She told her cataract patients they would need glasses forever. Then she decided to stop telling them that — and spent twenty years building a lens that thinks like the eye you were born with.
// Liane Clamen. Harvard MD, four kids, three patents, one very patient idea.
Inside a Newton, Massachusetts lab, a soft, flexible polymer is being coaxed to do something the eye stops doing somewhere around age forty: flex on command. When the ciliary muscle tightens, the lens should bulge to pull near objects into focus. When it relaxes, the lens should flatten for the horizon. This is what a young human lens does thousands of times a day without being asked. Liane Clamen wants to put that talent back inside an aging eye, manufactured.
The company is Adaptilens, and Clamen is its founder and CEO. The product is an accommodating intraocular lens, the artificial replacement surgeons implant after they remove a cataract. The ones in use today have a single fixed power. They restore one distance and leave the rest to reading glasses. Clamen calls the surgery itself elegant. The lens is the part that disappointed her.
So she set out to copy the original. Not improve on nature, imitate it. She coined the word she uses for the approach: biomimetic. The lens is engineered to respond to the eye's own muscle the way the natural lens once did, delivering near, intermediate, and distance vision without glasses or contacts.
"Even 20 years ago, I thought, let's just imitate nature."
// Liane Clamen, on the origin of AdaptilensOne prototype flexed four times past target.
Clamen did not arrive at ophthalmology in a straight line. At Harvard she studied English and American Literature. After graduating she taught high school students at the Tibetan Children's Village in Dharamsala, India, a year that she credits with pointing her toward her real work. Medicine came next, also at Harvard, then a residency at the Harvard Ophthalmology Residency Program at Massachusetts Eye and Ear.
The writing degree turned out to be useful. Early in her training she co-authored textbook chapters on cataract surgery with the chair of the hospital's cornea department. In the late 1990s she wrote a chapter on the history of intraocular lenses. Reading the whole arc of the field's past, she noticed the future was missing a piece. Nobody had built a lens that accommodated like the real thing.
She filed her patent application in 2011. The Patent Office said no, repeatedly, for the better part of a decade. In 2019 it finally said yes. That same year she formed the company. The idea had been incubating since roughly 2002. Few founders can say their product predates the iPod.
"Cataract surgery is a beautiful, elegant surgery to perform. The disappointing part is that we remove the cataract and implant an artificial lens with one power."
// On the gap she set out to closeThe lens leans on bottlebrush polymer chemistry, developed in partnership with Duke's Matt Becker. Soft, flexible, biocompatible, and clear — built to bend with the eye rather than sit still inside it.
Eight years of rejection letters from the patent office. She kept refiling. The grant landed in 2019, the same year she finally turned the idea into a company.
"I look forward to having our game-changing lenses implanted in my eyes when I need cataract surgery." A founder volunteering to test the product on herself is a particular kind of conviction.

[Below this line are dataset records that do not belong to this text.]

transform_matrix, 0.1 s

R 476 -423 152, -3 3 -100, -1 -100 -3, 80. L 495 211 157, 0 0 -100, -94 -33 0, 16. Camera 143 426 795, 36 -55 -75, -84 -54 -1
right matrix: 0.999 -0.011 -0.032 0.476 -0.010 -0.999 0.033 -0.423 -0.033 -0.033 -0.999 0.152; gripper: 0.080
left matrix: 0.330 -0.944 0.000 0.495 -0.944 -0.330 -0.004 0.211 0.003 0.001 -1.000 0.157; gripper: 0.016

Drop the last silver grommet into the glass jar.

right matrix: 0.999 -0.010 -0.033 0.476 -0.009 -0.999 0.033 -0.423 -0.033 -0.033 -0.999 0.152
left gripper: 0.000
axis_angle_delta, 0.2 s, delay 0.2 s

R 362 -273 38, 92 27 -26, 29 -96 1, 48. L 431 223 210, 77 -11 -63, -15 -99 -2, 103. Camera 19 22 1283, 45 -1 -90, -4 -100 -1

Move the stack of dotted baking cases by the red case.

She credits MassChallenge with opening the door: "Being accepted into the program gave us an immediate stamp of approval." It helped her decode FDA regulatory pathways and fundraising.
Mother of two daughters and two sons. Asked about her greatest accomplishment, she points to her children before her patents.
The target was 5 diopters of accommodation. A prototype delivered 20. In a field where a single fixed power is the norm, that is a wide margin to play with.
Between 2022 and 2024 Adaptilens ran computer simulations and animal trials, the groundwork for the milestone that matters most: the first in-human clinical trial. The $17.5 million Series A, on top of an earlier $1.6 million seed from Pillar VC and Accanto Partners, exists to get the device there. Total funding reported sits near $20.7 million.
The market she is aiming at is not small. Roughly 94 million people are blind from cataracts worldwide, and tens of millions more live with uncorrected refractive error. Cataract surgery is one of the most common operations on earth. A lens that restores full-range vision, rather than one focal point, would change the default outcome of a procedure performed millions of times a year.
Her advice for the road, gathered across interviews: surround yourself with hard-working, honest, motivated people, lean into strengths rather than fixate on weaknesses, and treat creativity as the engine of progress. Twenty-some years in, the idea she first sketched is closer than ever to looking back at the world through someone's eye.